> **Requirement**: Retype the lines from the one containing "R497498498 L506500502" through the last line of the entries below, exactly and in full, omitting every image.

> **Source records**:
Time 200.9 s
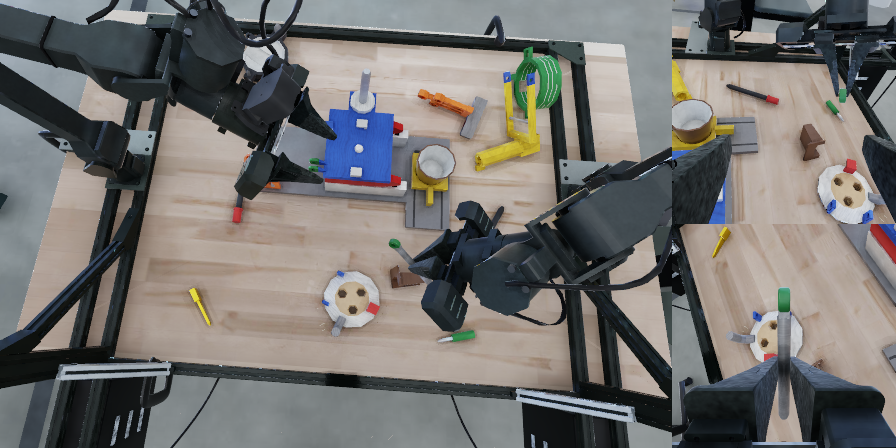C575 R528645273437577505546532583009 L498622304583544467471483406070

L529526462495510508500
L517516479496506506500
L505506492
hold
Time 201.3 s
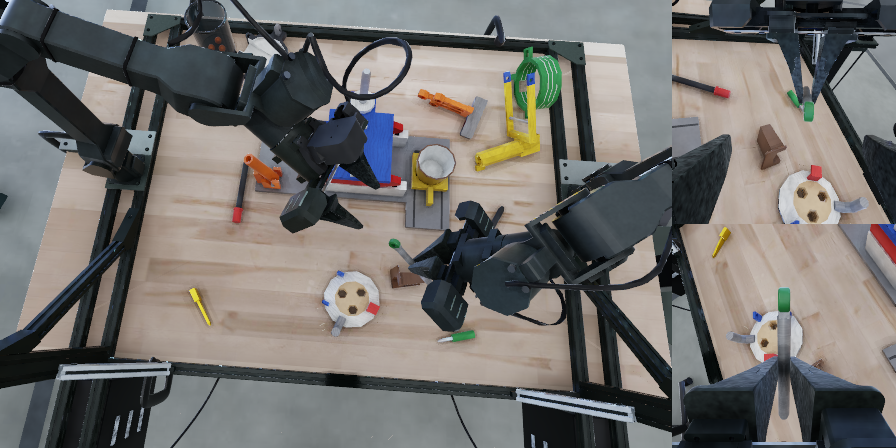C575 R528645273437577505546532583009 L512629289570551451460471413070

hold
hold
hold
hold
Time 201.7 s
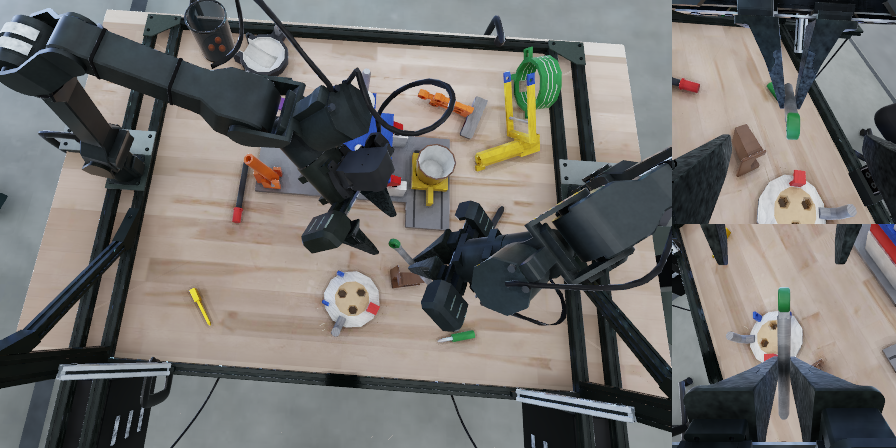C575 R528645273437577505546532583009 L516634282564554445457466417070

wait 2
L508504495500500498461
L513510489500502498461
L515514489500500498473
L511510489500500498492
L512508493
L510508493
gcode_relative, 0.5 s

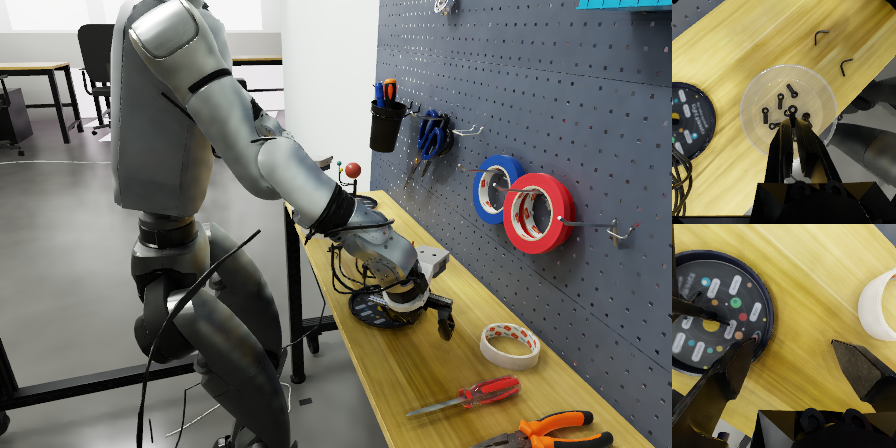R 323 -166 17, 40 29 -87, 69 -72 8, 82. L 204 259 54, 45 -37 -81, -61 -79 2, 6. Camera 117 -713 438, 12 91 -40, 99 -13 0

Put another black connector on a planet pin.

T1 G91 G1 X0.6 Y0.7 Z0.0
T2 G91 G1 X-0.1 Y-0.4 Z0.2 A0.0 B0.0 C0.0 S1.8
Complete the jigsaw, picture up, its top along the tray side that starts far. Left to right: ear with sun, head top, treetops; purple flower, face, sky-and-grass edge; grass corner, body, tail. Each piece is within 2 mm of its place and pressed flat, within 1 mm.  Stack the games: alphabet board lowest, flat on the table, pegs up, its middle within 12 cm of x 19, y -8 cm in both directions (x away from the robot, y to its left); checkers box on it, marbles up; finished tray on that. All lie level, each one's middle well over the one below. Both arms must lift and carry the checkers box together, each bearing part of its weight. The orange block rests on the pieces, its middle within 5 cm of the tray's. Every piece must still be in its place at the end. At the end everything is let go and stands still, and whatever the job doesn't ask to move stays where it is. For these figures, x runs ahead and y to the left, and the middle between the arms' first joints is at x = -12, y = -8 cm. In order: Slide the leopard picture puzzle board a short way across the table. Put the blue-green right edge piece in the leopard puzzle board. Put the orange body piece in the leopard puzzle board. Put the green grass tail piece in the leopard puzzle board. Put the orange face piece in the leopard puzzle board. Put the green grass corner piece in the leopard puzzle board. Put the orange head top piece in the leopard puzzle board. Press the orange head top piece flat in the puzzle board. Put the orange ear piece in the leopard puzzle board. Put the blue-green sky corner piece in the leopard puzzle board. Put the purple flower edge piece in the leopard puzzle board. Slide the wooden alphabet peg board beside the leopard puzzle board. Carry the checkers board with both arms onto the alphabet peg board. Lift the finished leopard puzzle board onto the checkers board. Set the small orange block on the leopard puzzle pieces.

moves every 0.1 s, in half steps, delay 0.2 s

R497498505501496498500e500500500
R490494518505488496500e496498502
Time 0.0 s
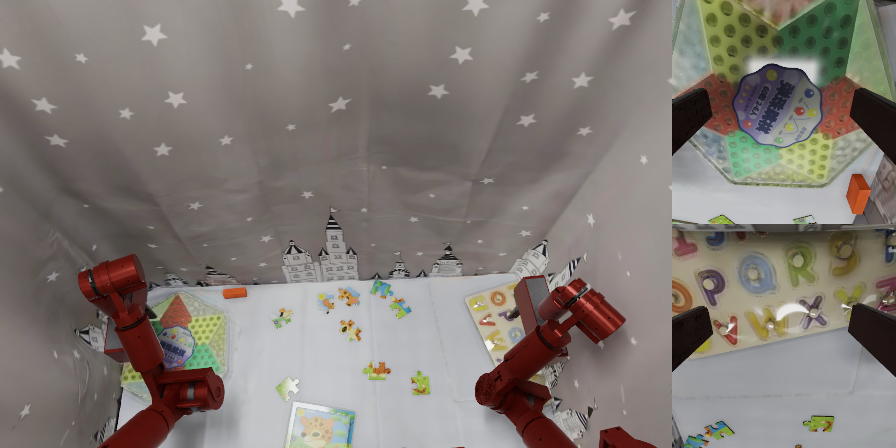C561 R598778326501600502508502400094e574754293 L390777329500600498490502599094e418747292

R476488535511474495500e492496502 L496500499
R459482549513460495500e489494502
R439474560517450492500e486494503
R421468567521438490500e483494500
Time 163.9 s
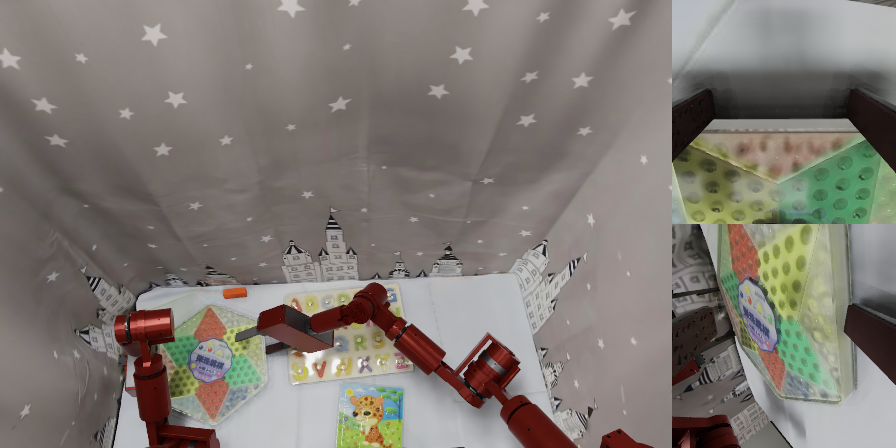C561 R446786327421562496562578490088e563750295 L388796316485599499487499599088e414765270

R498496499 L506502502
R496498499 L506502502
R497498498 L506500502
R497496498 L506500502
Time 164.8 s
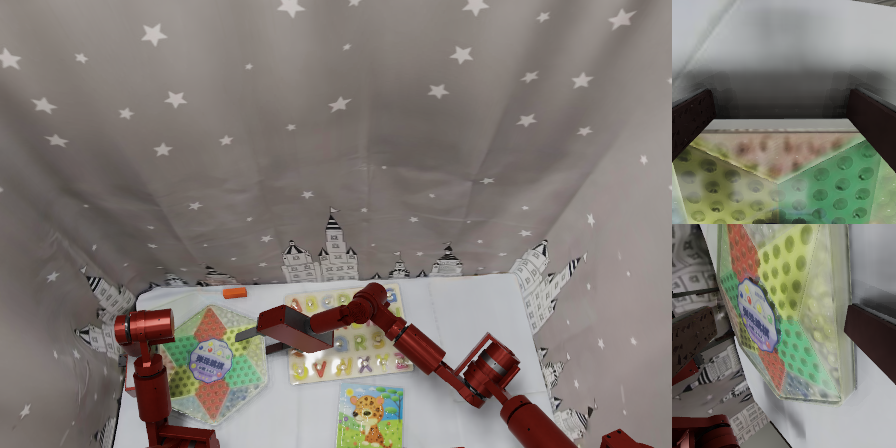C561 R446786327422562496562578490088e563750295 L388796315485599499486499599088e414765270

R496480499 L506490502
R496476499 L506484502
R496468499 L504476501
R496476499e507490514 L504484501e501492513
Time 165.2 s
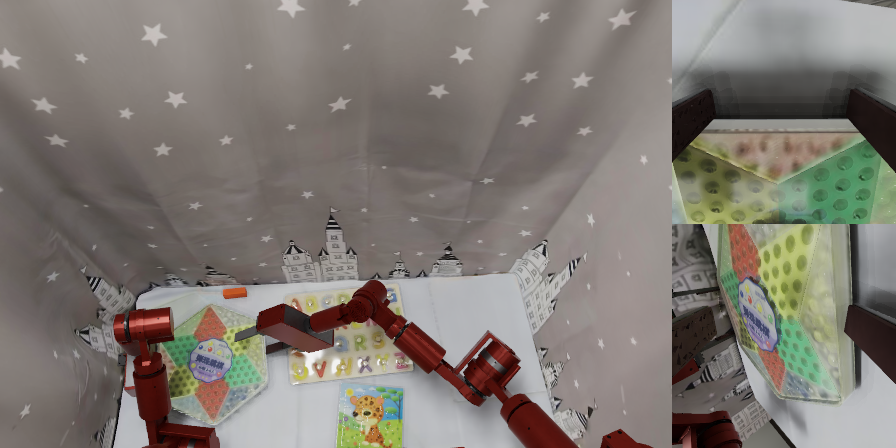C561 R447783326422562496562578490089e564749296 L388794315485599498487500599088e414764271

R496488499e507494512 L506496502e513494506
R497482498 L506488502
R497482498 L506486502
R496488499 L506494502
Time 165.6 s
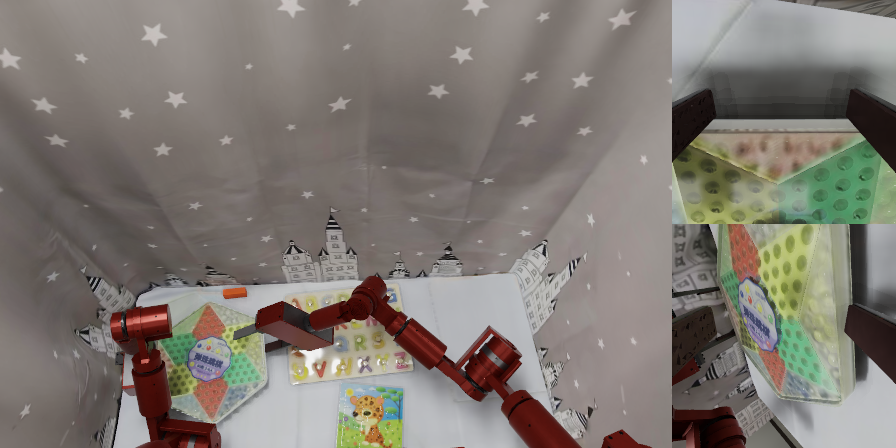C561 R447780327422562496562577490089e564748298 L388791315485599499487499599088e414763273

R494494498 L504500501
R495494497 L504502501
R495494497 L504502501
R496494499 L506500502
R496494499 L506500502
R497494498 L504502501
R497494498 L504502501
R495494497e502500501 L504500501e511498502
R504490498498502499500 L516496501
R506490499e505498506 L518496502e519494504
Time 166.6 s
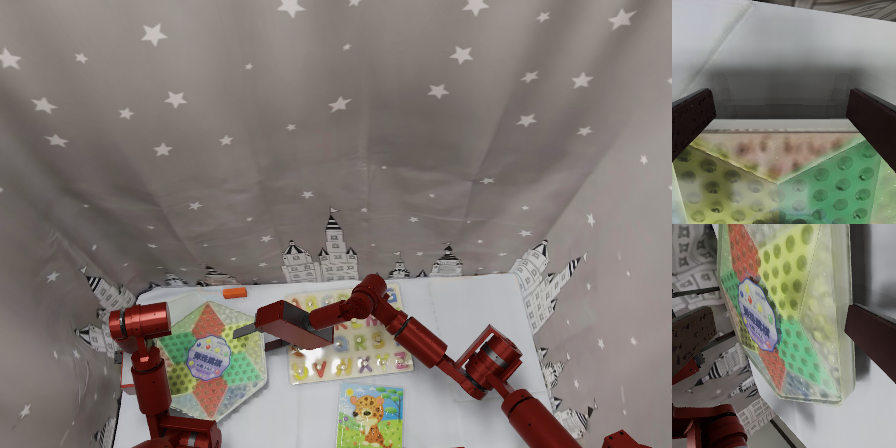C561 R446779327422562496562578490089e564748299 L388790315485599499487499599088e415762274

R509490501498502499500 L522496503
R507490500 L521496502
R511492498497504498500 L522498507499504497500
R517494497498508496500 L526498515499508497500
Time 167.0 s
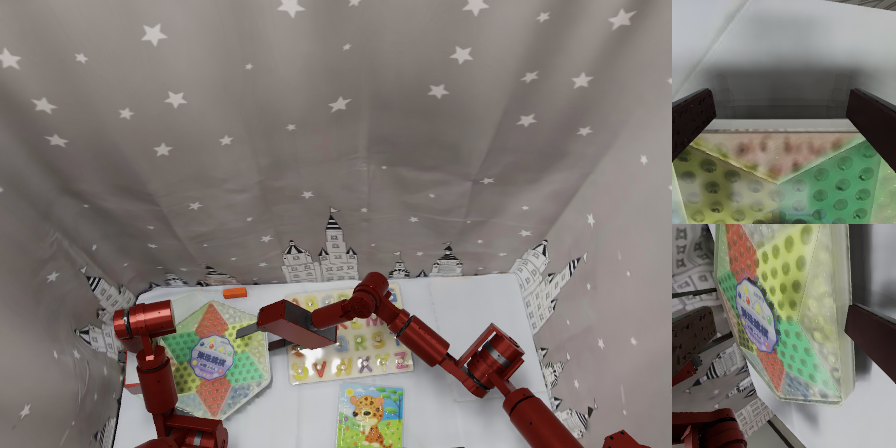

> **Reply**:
R497498498 L506500502
R497496498 L506500502
Time 164.8 s
C561 R446786327422562496562578490088e563750295 L388796315485599499486499599088e414765270

R496480499 L506490502
R496476499 L506484502
R496468499 L504476501
R496476499e507490514 L504484501e501492513
Time 165.2 s
C561 R447783326422562496562578490089e564749296 L388794315485599498487500599088e414764271

R496488499e507494512 L506496502e513494506
R497482498 L506488502
R497482498 L506486502
R496488499 L506494502
Time 165.6 s
C561 R447780327422562496562577490089e564748298 L388791315485599499487499599088e414763273

R494494498 L504500501
R495494497 L504502501
R495494497 L504502501
R496494499 L506500502
R496494499 L506500502
R497494498 L504502501
R497494498 L504502501
R495494497e502500501 L504500501e511498502
R504490498498502499500 L516496501
R506490499e505498506 L518496502e519494504
Time 166.6 s
C561 R446779327422562496562578490089e564748299 L388790315485599499487499599088e415762274

R509490501498502499500 L522496503
R507490500 L521496502
R511492498497504498500 L522498507499504497500
R517494497498508496500 L526498515499508497500
Time 167.0 s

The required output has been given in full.